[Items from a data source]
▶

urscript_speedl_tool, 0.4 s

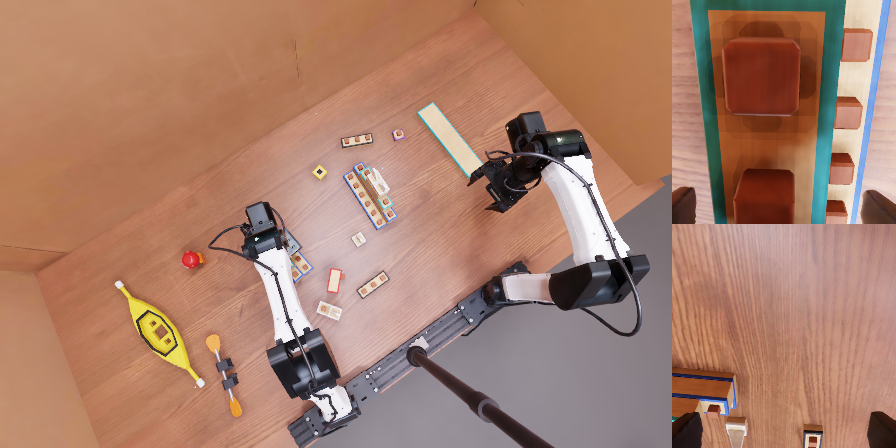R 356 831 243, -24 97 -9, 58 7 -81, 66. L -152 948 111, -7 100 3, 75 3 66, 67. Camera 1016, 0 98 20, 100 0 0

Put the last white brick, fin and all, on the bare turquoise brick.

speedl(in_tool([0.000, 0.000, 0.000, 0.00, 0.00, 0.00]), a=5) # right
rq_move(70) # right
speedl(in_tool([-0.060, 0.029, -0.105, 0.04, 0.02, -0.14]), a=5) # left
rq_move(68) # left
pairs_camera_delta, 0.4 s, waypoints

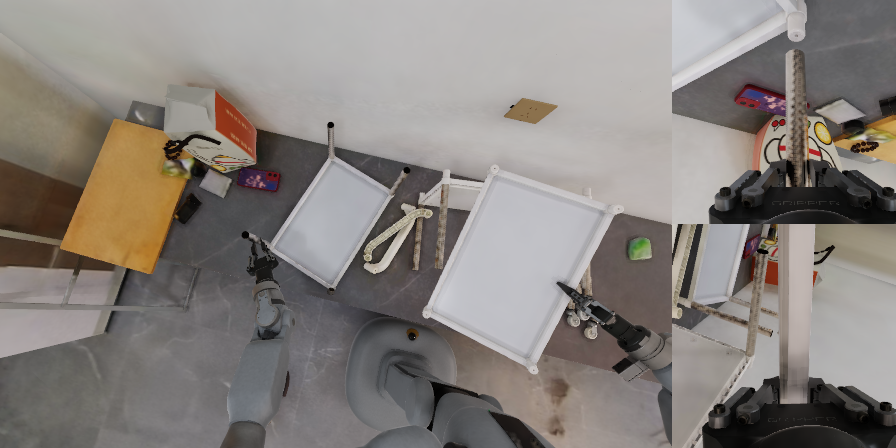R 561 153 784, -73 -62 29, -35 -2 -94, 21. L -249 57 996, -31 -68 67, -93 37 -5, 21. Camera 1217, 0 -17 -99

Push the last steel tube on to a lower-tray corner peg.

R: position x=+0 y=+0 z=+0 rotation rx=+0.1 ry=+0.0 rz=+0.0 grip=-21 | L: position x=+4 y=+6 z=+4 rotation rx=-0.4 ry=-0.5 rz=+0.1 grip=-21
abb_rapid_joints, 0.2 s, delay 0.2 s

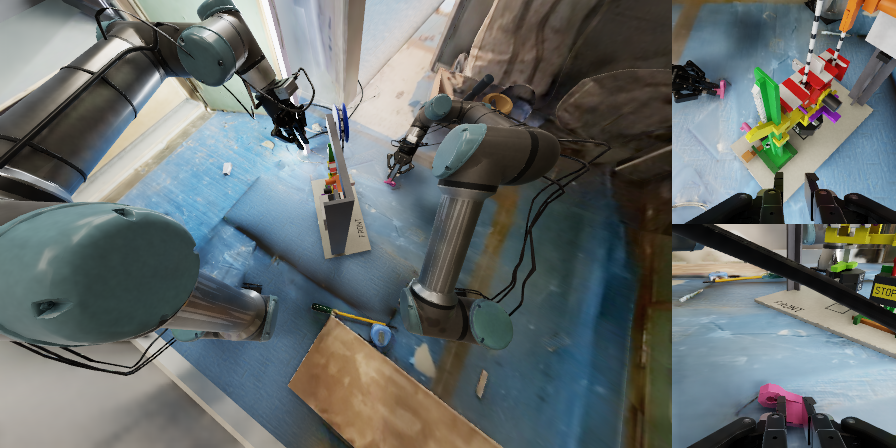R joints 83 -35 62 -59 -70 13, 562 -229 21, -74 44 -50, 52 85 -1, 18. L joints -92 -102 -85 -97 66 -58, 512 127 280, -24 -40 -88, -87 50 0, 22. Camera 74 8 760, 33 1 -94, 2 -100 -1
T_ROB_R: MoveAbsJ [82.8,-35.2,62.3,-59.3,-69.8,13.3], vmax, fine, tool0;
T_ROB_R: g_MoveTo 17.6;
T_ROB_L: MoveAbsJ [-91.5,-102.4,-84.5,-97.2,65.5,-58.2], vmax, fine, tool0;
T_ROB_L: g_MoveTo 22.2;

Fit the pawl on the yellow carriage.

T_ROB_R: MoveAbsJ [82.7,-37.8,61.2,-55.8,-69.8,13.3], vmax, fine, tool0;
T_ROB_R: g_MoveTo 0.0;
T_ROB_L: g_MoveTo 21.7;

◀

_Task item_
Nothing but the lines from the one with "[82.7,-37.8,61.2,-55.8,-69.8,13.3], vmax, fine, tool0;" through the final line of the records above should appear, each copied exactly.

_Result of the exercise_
T_ROB_R: MoveAbsJ [82.7,-37.8,61.2,-55.8,-69.8,13.3], vmax, fine, tool0;
T_ROB_R: g_MoveTo 0.0;
T_ROB_L: g_MoveTo 21.7;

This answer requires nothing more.